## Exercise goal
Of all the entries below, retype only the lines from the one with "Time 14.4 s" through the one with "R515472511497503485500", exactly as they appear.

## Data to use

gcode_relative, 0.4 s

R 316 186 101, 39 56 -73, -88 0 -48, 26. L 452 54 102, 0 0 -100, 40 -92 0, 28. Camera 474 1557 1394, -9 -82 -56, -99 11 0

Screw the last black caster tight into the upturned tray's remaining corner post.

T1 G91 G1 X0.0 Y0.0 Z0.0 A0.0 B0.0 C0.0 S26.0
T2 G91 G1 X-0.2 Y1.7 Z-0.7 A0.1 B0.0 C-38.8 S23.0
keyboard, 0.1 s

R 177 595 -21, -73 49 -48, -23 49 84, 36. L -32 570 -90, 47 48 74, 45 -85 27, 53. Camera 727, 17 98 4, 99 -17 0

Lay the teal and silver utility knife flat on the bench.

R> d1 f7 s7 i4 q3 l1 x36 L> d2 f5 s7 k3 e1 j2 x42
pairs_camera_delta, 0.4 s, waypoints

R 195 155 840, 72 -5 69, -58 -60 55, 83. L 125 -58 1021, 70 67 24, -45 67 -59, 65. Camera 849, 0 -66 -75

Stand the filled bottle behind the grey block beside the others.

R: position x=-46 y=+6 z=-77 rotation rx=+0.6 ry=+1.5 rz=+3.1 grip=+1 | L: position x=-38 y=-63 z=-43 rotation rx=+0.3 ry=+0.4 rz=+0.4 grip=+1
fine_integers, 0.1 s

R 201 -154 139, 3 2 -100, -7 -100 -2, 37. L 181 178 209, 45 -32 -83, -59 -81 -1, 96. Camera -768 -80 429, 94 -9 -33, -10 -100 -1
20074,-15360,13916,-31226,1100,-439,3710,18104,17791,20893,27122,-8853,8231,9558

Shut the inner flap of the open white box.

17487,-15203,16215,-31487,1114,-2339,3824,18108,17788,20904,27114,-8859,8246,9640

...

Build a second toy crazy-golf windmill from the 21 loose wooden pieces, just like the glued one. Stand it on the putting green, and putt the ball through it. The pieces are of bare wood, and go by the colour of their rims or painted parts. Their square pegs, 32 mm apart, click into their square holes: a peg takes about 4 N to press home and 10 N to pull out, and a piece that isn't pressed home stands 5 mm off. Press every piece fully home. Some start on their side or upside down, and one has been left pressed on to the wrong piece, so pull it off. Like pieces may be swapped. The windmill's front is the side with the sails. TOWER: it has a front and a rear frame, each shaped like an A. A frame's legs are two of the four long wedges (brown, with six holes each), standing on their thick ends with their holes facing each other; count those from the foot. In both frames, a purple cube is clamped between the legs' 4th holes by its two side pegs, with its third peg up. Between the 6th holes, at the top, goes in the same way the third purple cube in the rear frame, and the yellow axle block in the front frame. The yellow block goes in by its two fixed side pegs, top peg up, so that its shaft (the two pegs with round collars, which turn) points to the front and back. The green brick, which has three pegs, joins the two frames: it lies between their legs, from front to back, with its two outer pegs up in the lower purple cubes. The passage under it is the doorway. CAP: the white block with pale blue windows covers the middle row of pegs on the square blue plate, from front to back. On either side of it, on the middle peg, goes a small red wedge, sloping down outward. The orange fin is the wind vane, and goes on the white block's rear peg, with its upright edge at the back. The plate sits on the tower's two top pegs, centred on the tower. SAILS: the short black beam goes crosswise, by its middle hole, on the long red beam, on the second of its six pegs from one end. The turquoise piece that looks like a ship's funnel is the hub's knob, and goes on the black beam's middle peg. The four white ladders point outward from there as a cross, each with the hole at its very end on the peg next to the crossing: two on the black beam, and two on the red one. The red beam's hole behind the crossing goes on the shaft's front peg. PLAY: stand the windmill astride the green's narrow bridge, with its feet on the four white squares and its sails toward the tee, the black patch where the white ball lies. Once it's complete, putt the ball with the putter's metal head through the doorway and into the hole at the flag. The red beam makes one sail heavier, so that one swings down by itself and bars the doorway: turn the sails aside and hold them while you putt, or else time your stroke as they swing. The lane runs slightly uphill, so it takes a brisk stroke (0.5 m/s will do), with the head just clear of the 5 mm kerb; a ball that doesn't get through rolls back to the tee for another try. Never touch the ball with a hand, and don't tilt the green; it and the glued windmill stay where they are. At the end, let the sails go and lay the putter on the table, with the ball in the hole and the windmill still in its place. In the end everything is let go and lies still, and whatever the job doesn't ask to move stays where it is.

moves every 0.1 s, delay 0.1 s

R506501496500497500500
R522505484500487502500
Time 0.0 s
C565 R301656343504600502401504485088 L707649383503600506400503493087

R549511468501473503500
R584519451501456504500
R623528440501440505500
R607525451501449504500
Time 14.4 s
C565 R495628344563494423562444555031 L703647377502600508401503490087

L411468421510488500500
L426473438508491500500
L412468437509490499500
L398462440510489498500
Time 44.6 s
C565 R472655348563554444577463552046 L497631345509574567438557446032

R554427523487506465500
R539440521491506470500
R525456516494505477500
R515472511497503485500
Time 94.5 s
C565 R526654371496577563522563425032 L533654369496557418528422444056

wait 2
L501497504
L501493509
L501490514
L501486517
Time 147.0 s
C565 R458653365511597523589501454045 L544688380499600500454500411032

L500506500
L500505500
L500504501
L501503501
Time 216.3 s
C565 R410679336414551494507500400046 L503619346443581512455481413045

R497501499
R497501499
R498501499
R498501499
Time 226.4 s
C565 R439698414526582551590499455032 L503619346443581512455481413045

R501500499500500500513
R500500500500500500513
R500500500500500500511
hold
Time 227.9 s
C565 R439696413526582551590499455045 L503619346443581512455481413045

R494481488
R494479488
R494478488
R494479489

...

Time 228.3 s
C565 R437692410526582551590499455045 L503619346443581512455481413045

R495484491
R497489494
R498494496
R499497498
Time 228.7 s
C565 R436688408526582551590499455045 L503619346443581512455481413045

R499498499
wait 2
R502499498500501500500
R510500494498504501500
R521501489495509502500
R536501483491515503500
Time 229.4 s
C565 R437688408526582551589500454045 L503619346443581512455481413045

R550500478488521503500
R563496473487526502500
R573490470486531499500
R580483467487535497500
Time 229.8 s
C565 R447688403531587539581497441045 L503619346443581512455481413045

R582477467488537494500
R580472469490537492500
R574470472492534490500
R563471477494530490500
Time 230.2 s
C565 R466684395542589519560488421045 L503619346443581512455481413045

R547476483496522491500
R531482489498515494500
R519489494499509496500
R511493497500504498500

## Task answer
Time 14.4 s
C565 R495628344563494423562444555031 L703647377502600508401503490087

L411468421510488500500
L426473438508491500500
L412468437509490499500
L398462440510489498500
Time 44.6 s
C565 R472655348563554444577463552046 L497631345509574567438557446032

R554427523487506465500
R539440521491506470500
R525456516494505477500
R515472511497503485500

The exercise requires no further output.